The Department of Commerce on Tuesday issued a proposed rulemaking seeking public feedback on its plans to implement a presidential directive signed in May to secure the nation’s information and communications technology and services (ICTS) supply chain from products and services provided by companies that may be owned by, or subject to, the control and influence, of foreign adversaries.
The Notice of Proposed Rulemaking, which will be published in the Nov. 27 Federal Register, lays out the procedures the Secretary of Commerce will use to identify and evaluate whether a pending acquisition of technology or service presents a risk to ICTS in the U.S. and should be prohibited.
The proposal stems from President Trump’s Executive Order (EO 13873), Securing the Information and Communications Technology and Services Supply Chain, that warns that foreign adversaries are conducting “economic and industrial espionage against the United States and its people” by creating and taking advantage of cyber security vulnerabilities in the nation’s ICTS, which is crucial to critical infrastructure and the digital economy.
The executive order also highlights a weak point in the ICTS ecosystem, which is the use of services and technologies “designed, developed, manufactured, or supplied by persons owned by, controlled by, or subject to, the jurisdiction or direction of foreign adversaries” can lead to the exploitation by these adversaries of these same services and technologies “with potentially catastrophic effects” and therefore represent a grave risk to the country.
The executive order is targeted at ICTS product and service companies such as China’s Huawei and Russia’s Kaspersky Labs, whose products are seen by the U.S. intelligence community and other security agencies as potential entry points into U.S. information systems and networks for the benefit of their home countries.
“These actions will safeguard the Information and Communications Technology Supply Chain,” Commerce Secretary Wilbur Ross said in a statement. “These rules demonstrate our commitment to security of the digital economy, while also delivering on President Trump’s commitment to our digital infrastructure.”
The proposed rulemaking says the secretary will assess ICTS transactions on a case-by-case basis against the requirements set out in the executive order.
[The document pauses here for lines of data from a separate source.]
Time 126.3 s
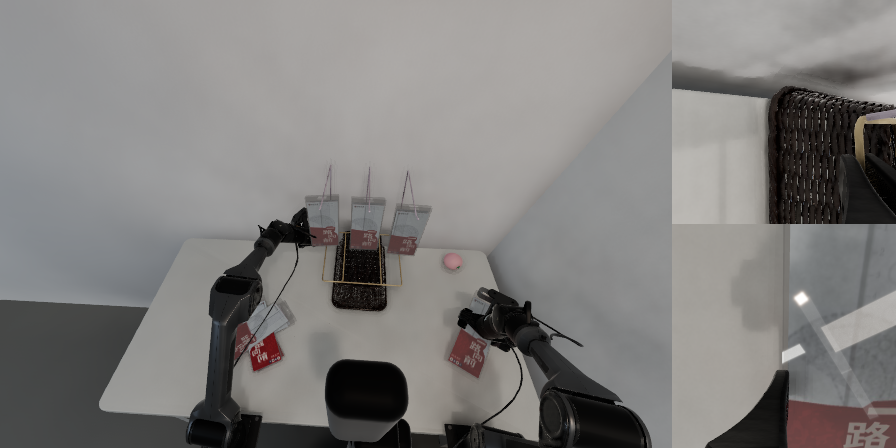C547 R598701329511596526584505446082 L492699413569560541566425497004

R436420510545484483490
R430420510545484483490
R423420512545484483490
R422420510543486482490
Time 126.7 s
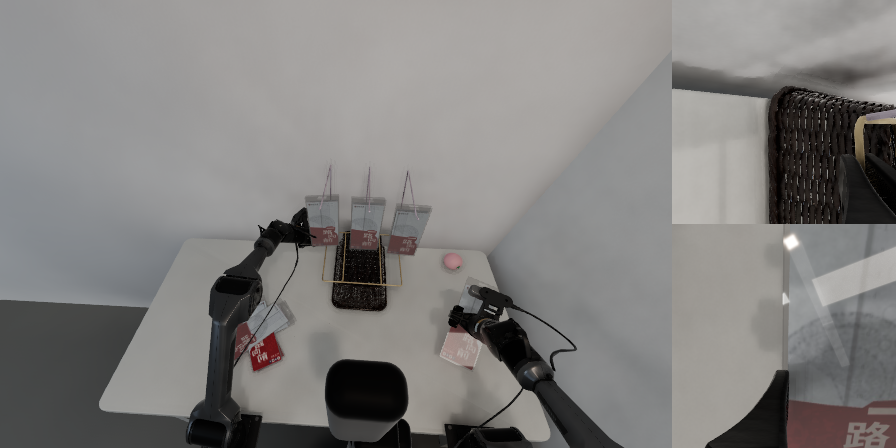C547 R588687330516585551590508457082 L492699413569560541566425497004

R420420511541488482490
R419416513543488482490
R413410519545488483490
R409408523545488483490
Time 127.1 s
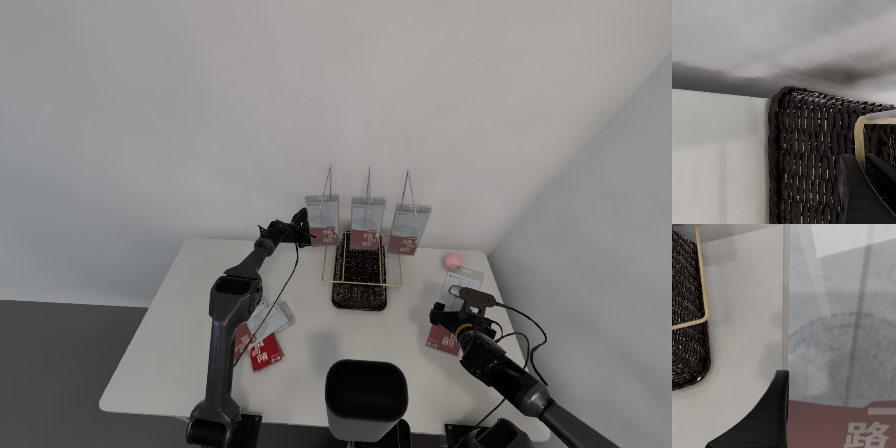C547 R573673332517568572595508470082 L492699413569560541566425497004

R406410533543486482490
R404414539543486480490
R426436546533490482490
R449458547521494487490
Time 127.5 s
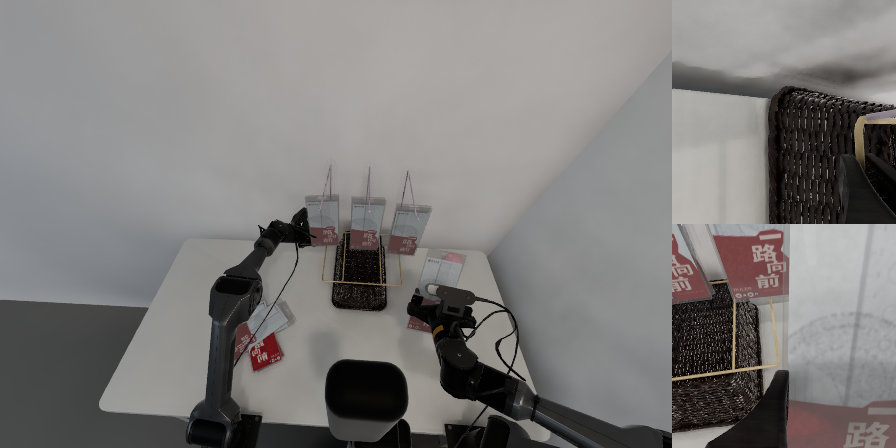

No specific technologies or “particular participants” are included or excluded from possible rejection, it says.
To help the Commerce Department implement Trump’s directive, the Office of the Director of National Intelligence provided a classified threat assessment from ICTS subject to prohibition under the executive order and the Department of Homeland Security provided “an initial vulnerabilities assessment identifying and assessing ICTS hardware, software, and services that present vulnerabilities in the United States,” according the proposal.
Respondents have 30 days to submit their feedback on the proposed rule.